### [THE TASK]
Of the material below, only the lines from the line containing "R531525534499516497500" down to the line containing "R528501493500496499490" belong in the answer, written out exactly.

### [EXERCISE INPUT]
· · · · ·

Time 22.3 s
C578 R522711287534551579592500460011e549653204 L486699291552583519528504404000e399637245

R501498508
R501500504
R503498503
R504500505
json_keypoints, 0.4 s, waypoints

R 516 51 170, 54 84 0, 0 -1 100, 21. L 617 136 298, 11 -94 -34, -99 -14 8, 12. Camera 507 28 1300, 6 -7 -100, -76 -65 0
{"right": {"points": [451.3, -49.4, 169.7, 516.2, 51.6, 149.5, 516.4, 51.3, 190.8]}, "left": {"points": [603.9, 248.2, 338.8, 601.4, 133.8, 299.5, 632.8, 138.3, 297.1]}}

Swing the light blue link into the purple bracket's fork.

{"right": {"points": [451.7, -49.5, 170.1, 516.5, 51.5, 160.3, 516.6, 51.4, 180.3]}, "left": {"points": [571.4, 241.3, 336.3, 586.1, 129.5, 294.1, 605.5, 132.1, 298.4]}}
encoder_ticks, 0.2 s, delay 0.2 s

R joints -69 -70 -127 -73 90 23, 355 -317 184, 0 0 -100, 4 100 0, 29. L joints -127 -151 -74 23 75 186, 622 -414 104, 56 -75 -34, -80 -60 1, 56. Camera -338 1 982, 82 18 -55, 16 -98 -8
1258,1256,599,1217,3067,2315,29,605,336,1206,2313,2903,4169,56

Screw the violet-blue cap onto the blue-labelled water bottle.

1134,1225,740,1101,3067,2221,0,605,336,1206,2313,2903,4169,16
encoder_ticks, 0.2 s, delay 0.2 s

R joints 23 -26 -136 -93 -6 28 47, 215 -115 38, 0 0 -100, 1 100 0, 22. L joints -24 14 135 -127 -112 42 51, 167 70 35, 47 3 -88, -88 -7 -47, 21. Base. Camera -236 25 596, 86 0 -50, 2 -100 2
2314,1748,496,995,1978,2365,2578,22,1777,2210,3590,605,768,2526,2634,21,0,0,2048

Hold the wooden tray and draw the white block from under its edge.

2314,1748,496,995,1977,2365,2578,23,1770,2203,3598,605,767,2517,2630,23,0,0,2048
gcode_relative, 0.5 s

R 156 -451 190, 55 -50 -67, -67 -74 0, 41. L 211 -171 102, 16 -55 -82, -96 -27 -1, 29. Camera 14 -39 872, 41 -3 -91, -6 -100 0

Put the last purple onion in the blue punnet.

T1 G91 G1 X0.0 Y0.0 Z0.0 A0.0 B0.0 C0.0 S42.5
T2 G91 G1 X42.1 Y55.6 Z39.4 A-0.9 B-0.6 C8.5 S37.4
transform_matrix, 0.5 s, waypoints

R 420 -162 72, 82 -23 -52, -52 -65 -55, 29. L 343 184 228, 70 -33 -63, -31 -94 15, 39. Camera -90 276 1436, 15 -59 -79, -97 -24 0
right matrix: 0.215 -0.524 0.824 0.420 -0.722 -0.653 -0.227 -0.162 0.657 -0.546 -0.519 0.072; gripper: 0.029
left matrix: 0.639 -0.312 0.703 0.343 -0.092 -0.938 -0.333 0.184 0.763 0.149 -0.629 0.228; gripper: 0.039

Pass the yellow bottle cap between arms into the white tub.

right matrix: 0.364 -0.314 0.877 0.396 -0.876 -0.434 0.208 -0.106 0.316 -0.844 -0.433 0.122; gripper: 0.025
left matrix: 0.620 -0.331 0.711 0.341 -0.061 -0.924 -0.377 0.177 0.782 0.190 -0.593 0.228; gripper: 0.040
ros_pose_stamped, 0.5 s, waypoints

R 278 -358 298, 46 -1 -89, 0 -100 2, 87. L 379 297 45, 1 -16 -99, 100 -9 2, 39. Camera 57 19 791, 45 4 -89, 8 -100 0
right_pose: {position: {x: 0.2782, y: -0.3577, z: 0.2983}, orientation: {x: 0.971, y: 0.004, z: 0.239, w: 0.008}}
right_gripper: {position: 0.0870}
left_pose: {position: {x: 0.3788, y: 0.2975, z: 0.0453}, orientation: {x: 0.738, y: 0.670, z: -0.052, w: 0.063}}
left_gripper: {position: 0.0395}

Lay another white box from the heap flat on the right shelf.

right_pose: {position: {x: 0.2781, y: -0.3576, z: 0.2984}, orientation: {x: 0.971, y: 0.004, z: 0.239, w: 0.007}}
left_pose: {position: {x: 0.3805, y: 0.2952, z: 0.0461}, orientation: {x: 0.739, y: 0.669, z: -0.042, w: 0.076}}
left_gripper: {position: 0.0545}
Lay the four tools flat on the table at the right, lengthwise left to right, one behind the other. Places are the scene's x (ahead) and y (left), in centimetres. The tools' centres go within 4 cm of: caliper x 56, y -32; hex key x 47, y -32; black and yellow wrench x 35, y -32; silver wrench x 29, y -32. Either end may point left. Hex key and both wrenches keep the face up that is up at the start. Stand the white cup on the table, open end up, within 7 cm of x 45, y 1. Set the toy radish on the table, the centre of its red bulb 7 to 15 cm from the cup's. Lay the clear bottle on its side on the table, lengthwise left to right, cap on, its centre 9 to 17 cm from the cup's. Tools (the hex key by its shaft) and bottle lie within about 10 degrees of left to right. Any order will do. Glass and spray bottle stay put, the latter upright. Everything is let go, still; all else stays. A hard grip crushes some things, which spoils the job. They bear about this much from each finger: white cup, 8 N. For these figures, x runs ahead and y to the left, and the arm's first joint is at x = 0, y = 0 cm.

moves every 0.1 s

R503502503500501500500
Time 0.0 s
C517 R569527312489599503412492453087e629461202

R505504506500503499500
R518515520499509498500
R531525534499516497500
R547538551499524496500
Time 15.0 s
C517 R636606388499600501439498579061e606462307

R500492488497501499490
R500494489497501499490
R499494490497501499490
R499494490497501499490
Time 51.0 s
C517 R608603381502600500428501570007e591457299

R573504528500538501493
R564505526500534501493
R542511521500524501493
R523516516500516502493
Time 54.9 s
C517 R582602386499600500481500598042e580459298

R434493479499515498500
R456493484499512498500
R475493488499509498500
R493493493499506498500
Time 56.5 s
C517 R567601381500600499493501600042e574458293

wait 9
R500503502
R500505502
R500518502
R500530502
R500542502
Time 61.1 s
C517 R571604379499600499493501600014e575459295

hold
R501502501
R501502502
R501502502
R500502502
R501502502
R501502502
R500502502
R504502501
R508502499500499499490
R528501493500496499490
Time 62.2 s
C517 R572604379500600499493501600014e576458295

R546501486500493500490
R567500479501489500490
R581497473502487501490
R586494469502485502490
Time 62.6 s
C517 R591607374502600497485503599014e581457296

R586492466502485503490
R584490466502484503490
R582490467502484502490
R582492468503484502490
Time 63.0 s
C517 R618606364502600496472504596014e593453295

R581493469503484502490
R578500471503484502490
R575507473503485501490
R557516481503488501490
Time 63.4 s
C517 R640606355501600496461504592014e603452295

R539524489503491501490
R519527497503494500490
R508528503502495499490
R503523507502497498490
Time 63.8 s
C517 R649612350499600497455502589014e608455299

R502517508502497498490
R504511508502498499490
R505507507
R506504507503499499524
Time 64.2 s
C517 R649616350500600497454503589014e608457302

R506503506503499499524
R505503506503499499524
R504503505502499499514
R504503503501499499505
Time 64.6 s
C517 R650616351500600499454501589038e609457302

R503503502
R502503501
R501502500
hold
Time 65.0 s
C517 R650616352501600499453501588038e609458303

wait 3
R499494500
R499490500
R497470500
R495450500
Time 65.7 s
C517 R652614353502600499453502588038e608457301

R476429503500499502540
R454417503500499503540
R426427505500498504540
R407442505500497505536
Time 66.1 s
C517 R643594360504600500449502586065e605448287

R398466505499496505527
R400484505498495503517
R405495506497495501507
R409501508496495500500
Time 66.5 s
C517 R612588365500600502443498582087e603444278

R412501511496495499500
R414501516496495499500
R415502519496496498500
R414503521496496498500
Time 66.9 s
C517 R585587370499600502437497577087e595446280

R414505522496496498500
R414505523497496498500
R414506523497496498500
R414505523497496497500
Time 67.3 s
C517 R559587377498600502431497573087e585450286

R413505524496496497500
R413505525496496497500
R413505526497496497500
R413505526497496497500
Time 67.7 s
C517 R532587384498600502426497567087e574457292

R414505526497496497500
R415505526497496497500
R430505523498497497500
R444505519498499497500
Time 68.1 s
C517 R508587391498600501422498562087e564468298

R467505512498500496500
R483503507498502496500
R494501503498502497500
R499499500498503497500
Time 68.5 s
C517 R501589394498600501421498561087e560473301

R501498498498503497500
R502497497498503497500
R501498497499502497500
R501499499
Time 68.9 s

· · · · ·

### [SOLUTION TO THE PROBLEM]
R531525534499516497500
R547538551499524496500
Time 15.0 s
C517 R636606388499600501439498579061e606462307

R500492488497501499490
R500494489497501499490
R499494490497501499490
R499494490497501499490
Time 51.0 s
C517 R608603381502600500428501570007e591457299

R573504528500538501493
R564505526500534501493
R542511521500524501493
R523516516500516502493
Time 54.9 s
C517 R582602386499600500481500598042e580459298

R434493479499515498500
R456493484499512498500
R475493488499509498500
R493493493499506498500
Time 56.5 s
C517 R567601381500600499493501600042e574458293

wait 9
R500503502
R500505502
R500518502
R500530502
R500542502
Time 61.1 s
C517 R571604379499600499493501600014e575459295

hold
R501502501
R501502502
R501502502
R500502502
R501502502
R501502502
R500502502
R504502501
R508502499500499499490
R528501493500496499490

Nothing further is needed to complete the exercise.